Sind die Tränenwege verlegt und durch Sondieren mit einem kleinen Draht oder Spülen mit Salzwasserlösung nicht wieder frei zu bekommen bzw. durch Verletzungen zerrissen, muß operiert werden.

Bei Rissen werden zunächst die beiden Enden wieder zusammengenäht und dann ein kleiner Schlauch in die Tränenwege gelegt und für eine Zeit belassen, damit die Kanälchen wieder gerade zusammenwachsen können.

Bei Verengungen oder kompletten Verschlüssen des Tränennasengangs wird zunächst mit einem sehr dünnen (1,1mm) Endoskop von der Nase her und ggf. einem Laser oder einem aufblasbaren Ballon der Weg wieder frei “gefräst” bzw. die Verengung aufgedehnt. Hat dies keinen Erfolg, wird bei Verlegungen des Tränennasengangs operativ eine künstliche Verbindung zwischen dem Tränensack und der Nasenhöhle geschaffen, um den Tränenabfluß zu gewährleisten. Man nennt dies Dakryrozystorhinostomie. Zu deutsch: “Schaffen einer Öffnung zwischen Nase und Tränensack”. Dies kann operativ mit dem Messer und Bohrer von aussen durch einen Hautschnitt (externe Dakryozystorhinostomie oder kurz Operation nach Toti) oder neuerdings schonender und kosmetisch unauffällig mittels Laser endoskopisch erfolgen. Die endoskopischen Operationen von der Nase her wurden bisher übrigens nicht vom Augenarzt, sondern vom Hals-Nasen-Ohrenarzt durchgeführt. Inzwischen gelingt dies auch an spezialisierten Augenkliniken (z.B. Uniaugenklinik Köln) von den Tränenpünktchen her, die "transkanalikuläre Laser Dakryzystorhinostomie", auch Laser DCR genannt). Generell muss man sagen, daß nur wenige Kliniken auf intensivere Tränenwegsoperationen spezialisiert sind. Es lohnt sich da auch mal weiter zu fahren. Eine Übersicht auch mit Angaben zur OP-Häufigkeit s. Hier.

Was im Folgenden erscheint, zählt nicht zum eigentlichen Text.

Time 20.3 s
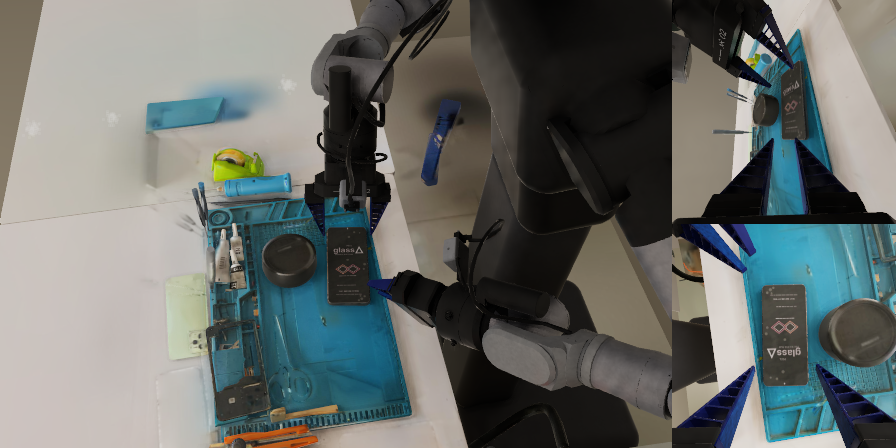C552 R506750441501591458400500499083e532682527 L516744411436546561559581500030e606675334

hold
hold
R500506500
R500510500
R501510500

Beim Trockenen Auge mit zu wenig Tränenflüssigkeit, kann man bewusst die Tränenwege durch kleine "Stöpsel" auf dem unteren Tränenpunkt (Punctum plugs) verschliessen, damit die zu geringe Tränenmenge länger auf dem Auge bleibt und man nicht ganz so oft zum Befeuchten tropfen muss. Ein kurzer schmerzfreier Eingriff an der Spaltlampe des normalen Augenarztes. Sollte dies nicht gut funktionieren, können diese "Stöpsel" später rückstandsfrei entfernt werden.